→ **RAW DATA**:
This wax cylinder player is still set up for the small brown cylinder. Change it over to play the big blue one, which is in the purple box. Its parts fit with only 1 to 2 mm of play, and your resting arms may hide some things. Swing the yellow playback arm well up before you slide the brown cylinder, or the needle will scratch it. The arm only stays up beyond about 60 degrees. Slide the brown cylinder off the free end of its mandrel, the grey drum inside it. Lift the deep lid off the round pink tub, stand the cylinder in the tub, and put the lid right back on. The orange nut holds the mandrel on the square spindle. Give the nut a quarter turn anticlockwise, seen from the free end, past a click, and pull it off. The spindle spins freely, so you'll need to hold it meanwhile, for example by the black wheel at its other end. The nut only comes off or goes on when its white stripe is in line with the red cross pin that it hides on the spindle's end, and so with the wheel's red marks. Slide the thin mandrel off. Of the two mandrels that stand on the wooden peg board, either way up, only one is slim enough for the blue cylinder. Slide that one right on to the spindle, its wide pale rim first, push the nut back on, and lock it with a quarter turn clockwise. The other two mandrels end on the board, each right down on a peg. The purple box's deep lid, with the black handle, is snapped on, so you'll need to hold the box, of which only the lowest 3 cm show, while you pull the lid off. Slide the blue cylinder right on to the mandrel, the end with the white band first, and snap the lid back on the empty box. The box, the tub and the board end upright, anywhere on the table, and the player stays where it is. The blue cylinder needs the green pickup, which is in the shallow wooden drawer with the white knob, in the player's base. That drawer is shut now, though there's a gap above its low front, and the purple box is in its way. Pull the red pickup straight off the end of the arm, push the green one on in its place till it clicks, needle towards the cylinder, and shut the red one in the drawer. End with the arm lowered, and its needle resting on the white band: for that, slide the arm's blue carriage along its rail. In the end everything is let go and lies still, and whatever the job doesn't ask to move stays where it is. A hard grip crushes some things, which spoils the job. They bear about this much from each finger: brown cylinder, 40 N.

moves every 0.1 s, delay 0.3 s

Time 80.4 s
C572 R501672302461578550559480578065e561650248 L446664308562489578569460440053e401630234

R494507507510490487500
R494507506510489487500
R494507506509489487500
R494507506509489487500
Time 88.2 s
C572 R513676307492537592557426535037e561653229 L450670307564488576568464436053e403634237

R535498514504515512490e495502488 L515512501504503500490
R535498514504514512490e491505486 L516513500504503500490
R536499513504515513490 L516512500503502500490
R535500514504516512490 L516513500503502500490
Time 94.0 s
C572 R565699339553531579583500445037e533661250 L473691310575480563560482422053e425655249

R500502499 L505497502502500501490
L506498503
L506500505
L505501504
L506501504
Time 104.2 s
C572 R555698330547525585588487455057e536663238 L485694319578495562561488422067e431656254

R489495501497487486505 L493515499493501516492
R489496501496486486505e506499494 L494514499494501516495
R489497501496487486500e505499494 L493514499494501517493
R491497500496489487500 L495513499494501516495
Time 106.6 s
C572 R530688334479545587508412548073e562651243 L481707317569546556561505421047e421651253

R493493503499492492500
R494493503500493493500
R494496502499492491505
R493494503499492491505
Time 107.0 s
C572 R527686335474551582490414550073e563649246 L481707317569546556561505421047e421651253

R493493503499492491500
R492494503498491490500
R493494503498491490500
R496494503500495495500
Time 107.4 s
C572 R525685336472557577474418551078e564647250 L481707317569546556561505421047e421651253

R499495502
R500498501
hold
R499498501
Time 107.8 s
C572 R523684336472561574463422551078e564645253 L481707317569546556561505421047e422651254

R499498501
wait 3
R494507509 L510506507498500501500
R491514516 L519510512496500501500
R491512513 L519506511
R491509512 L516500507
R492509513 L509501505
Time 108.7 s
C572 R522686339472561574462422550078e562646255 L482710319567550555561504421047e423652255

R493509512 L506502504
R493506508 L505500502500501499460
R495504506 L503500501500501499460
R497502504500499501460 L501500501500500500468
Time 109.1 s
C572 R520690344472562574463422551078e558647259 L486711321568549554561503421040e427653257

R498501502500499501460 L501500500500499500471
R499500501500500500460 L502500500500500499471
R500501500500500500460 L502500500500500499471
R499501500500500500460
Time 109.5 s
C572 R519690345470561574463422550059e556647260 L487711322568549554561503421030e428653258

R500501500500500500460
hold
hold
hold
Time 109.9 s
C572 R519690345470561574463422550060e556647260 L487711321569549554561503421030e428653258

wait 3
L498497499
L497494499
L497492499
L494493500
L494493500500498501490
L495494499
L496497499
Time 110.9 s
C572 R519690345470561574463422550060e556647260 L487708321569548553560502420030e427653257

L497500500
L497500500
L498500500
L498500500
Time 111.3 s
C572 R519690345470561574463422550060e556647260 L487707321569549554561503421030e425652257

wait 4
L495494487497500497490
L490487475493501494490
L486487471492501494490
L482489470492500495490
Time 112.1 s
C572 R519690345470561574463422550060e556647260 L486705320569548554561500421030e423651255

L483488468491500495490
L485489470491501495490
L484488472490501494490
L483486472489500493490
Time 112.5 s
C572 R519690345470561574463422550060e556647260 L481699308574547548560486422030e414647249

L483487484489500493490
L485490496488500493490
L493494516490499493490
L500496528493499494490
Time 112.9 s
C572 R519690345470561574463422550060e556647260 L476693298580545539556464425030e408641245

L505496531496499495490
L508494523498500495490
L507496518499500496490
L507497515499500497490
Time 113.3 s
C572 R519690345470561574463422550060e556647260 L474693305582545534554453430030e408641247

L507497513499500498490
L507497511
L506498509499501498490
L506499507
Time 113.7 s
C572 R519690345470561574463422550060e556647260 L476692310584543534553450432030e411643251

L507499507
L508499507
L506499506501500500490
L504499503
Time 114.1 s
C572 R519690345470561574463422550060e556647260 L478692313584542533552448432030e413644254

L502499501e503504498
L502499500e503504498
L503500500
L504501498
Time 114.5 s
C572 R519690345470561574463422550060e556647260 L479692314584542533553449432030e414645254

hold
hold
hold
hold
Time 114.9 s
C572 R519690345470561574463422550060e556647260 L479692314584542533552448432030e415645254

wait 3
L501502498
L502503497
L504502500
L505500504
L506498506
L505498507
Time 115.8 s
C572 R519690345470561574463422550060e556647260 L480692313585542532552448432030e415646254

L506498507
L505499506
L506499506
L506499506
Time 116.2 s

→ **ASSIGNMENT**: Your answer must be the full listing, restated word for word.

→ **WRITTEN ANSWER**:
This wax cylinder player is still set up for the small brown cylinder. Change it over to play the big blue one, which is in the purple box. Its parts fit with only 1 to 2 mm of play, and your resting arms may hide some things. Swing the yellow playback arm well up before you slide the brown cylinder, or the needle will scratch it. The arm only stays up beyond about 60 degrees. Slide the brown cylinder off the free end of its mandrel, the grey drum inside it. Lift the deep lid off the round pink tub, stand the cylinder in the tub, and put the lid right back on. The orange nut holds the mandrel on the square spindle. Give the nut a quarter turn anticlockwise, seen from the free end, past a click, and pull it off. The spindle spins freely, so you'll need to hold it meanwhile, for example by the black wheel at its other end. The nut only comes off or goes on when its white stripe is in line with the red cross pin that it hides on the spindle's end, and so with the wheel's red marks. Slide the thin mandrel off. Of the two mandrels that stand on the wooden peg board, either way up, only one is slim enough for the blue cylinder. Slide that one right on to the spindle, its wide pale rim first, push the nut back on, and lock it with a quarter turn clockwise. The other two mandrels end on the board, each right down on a peg. The purple box's deep lid, with the black handle, is snapped on, so you'll need to hold the box, of which only the lowest 3 cm show, while you pull the lid off. Slide the blue cylinder right on to the mandrel, the end with the white band first, and snap the lid back on the empty box. The box, the tub and the board end upright, anywhere on the table, and the player stays where it is. The blue cylinder needs the green pickup, which is in the shallow wooden drawer with the white knob, in the player's base. That drawer is shut now, though there's a gap above its low front, and the purple box is in its way. Pull the red pickup straight off the end of the arm, push the green one on in its place till it clicks, needle towards the cylinder, and shut the red one in the drawer. End with the arm lowered, and its needle resting on the white band: for that, slide the arm's blue carriage along its rail. In the end everything is let go and lies still, and whatever the job doesn't ask to move stays where it is. A hard grip crushes some things, which spoils the job. They bear about this much from each finger: brown cylinder, 40 N.

moves every 0.1 s, delay 0.3 s

Time 80.4 s
C572 R501672302461578550559480578065e561650248 L446664308562489578569460440053e401630234

R494507507510490487500
R494507506510489487500
R494507506509489487500
R494507506509489487500
Time 88.2 s
C572 R513676307492537592557426535037e561653229 L450670307564488576568464436053e403634237

R535498514504515512490e495502488 L515512501504503500490
R535498514504514512490e491505486 L516513500504503500490
R536499513504515513490 L516512500503502500490
R535500514504516512490 L516513500503502500490
Time 94.0 s
C572 R565699339553531579583500445037e533661250 L473691310575480563560482422053e425655249

R500502499 L505497502502500501490
L506498503
L506500505
L505501504
L506501504
Time 104.2 s
C572 R555698330547525585588487455057e536663238 L485694319578495562561488422067e431656254

R489495501497487486505 L493515499493501516492
R489496501496486486505e506499494 L494514499494501516495
R489497501496487486500e505499494 L493514499494501517493
R491497500496489487500 L495513499494501516495
Time 106.6 s
C572 R530688334479545587508412548073e562651243 L481707317569546556561505421047e421651253

R493493503499492492500
R494493503500493493500
R494496502499492491505
R493494503499492491505
Time 107.0 s
C572 R527686335474551582490414550073e563649246 L481707317569546556561505421047e421651253

R493493503499492491500
R492494503498491490500
R493494503498491490500
R496494503500495495500
Time 107.4 s
C572 R525685336472557577474418551078e564647250 L481707317569546556561505421047e421651253

R499495502
R500498501
hold
R499498501
Time 107.8 s
C572 R523684336472561574463422551078e564645253 L481707317569546556561505421047e422651254

R499498501
wait 3
R494507509 L510506507498500501500
R491514516 L519510512496500501500
R491512513 L519506511
R491509512 L516500507
R492509513 L509501505
Time 108.7 s
C572 R522686339472561574462422550078e562646255 L482710319567550555561504421047e423652255

R493509512 L506502504
R493506508 L505500502500501499460
R495504506 L503500501500501499460
R497502504500499501460 L501500501500500500468
Time 109.1 s
C572 R520690344472562574463422551078e558647259 L486711321568549554561503421040e427653257

R498501502500499501460 L501500500500499500471
R499500501500500500460 L502500500500500499471
R500501500500500500460 L502500500500500499471
R499501500500500500460
Time 109.5 s
C572 R519690345470561574463422550059e556647260 L487711322568549554561503421030e428653258

R500501500500500500460
hold
hold
hold
Time 109.9 s
C572 R519690345470561574463422550060e556647260 L487711321569549554561503421030e428653258

wait 3
L498497499
L497494499
L497492499
L494493500
L494493500500498501490
L495494499
L496497499
Time 110.9 s
C572 R519690345470561574463422550060e556647260 L487708321569548553560502420030e427653257

L497500500
L497500500
L498500500
L498500500
Time 111.3 s
C572 R519690345470561574463422550060e556647260 L487707321569549554561503421030e425652257

wait 4
L495494487497500497490
L490487475493501494490
L486487471492501494490
L482489470492500495490
Time 112.1 s
C572 R519690345470561574463422550060e556647260 L486705320569548554561500421030e423651255

L483488468491500495490
L485489470491501495490
L484488472490501494490
L483486472489500493490
Time 112.5 s
C572 R519690345470561574463422550060e556647260 L481699308574547548560486422030e414647249

L483487484489500493490
L485490496488500493490
L493494516490499493490
L500496528493499494490
Time 112.9 s
C572 R519690345470561574463422550060e556647260 L476693298580545539556464425030e408641245

L505496531496499495490
L508494523498500495490
L507496518499500496490
L507497515499500497490
Time 113.3 s
C572 R519690345470561574463422550060e556647260 L474693305582545534554453430030e408641247

L507497513499500498490
L507497511
L506498509499501498490
L506499507
Time 113.7 s
C572 R519690345470561574463422550060e556647260 L476692310584543534553450432030e411643251

L507499507
L508499507
L506499506501500500490
L504499503
Time 114.1 s
C572 R519690345470561574463422550060e556647260 L478692313584542533552448432030e413644254

L502499501e503504498
L502499500e503504498
L503500500
L504501498
Time 114.5 s
C572 R519690345470561574463422550060e556647260 L479692314584542533553449432030e414645254

hold
hold
hold
hold
Time 114.9 s
C572 R519690345470561574463422550060e556647260 L479692314584542533552448432030e415645254

wait 3
L501502498
L502503497
L504502500
L505500504
L506498506
L505498507
Time 115.8 s
C572 R519690345470561574463422550060e556647260 L480692313585542532552448432030e415646254

L506498507
L505499506
L506499506
L506499506
Time 116.2 s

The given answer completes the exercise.